Selain itu, ada faktor inflasi riil. Harga barang kebutuhan pokok, biaya sewa rumah, hingga tarif pajak sering kali ikut naik. Jika persentase kenaikan gaji kamu hanya sedikit di atas angka inflasi tahunan, maka secara riil daya beli kamu sebenarnya tidak bertambah banyak. Inilah alasan mengapa angka di saldo terlihat besar, tapi nilai belanjanya terasa sama saja.

Strategi Agar Gaji Tidak Sekadar “Numpang Lewat”

Lalu, bagaimana cara memutus siklus ini? Bukan berarti kamu tidak boleh menikmati hasil kerja kerasmu, namun kuncinya adalah kendali.

  • Aturan Golden 50/30/20: Saat gaji naik, jangan langsung mengubah gaya hidup. Tetap alokasikan 50% untuk kebutuhan pokok, 30% untuk keinginan, dan yang paling penting, masukkan 20% (atau lebih) ke tabungan atau investasi sebelum kamu mulai belanja.
  • Otomatisasi Tabungan: Cara paling ampuh adalah dengan tidak melihat uangnya sama sekali. Atur sistem autodebet dari rekening gaji ke rekening investasi atau reksa dana tepat di hari gajian. Jika uangnya tidak “terlihat” di saldo utama, kamu tidak akan merasa gatal untuk menghabiskannya.
  • Berikan Jeda Sebelum Membeli: Jika ingin membeli barang mahal karena merasa “sudah mampu”, berikan jeda 2×24 jam. Biasanya, setelah euforia sesaat itu hilang, kamu akan sadar bahwa barang tersebut sebenarnya tidak terlalu dibutuhkan.

Kesimpulan

Merasa kurang saat gaji naik adalah sinyal bahwa manajemen keuangan kita masih bersifat reaktif, bukan proaktif. Uang adalah alat yang baik, tetapi tuan yang buruk. Jika kita tidak memiliki rencana untuk setiap rupiah yang kita hasilkan, maka gaya hidup dan ego kita yang akan membuat rencana tersebut untuk kita.

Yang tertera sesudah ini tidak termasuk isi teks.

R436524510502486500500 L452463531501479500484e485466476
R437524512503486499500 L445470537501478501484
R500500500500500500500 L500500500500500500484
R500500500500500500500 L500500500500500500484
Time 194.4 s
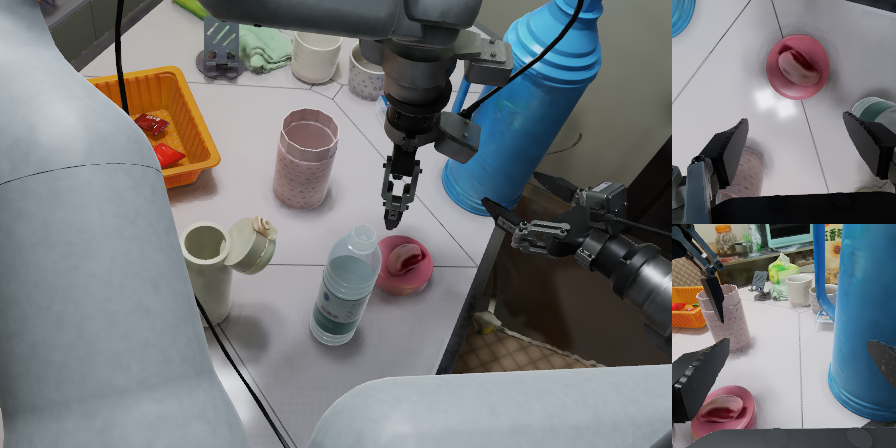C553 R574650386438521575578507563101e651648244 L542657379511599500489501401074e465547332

Kenaikan gaji adalah kesempatan emas untuk mempercepat kebebasan finansial, bukan sekadar alasan untuk menambah daftar cicilan. Jadi, saat slip gaji berikutnya datang dengan angka yang lebih besar, tanyakan pada diri sendiri: “Apakah saya ingin terlihat kaya hari ini, atau benar-benar menjadi kaya di masa depan?”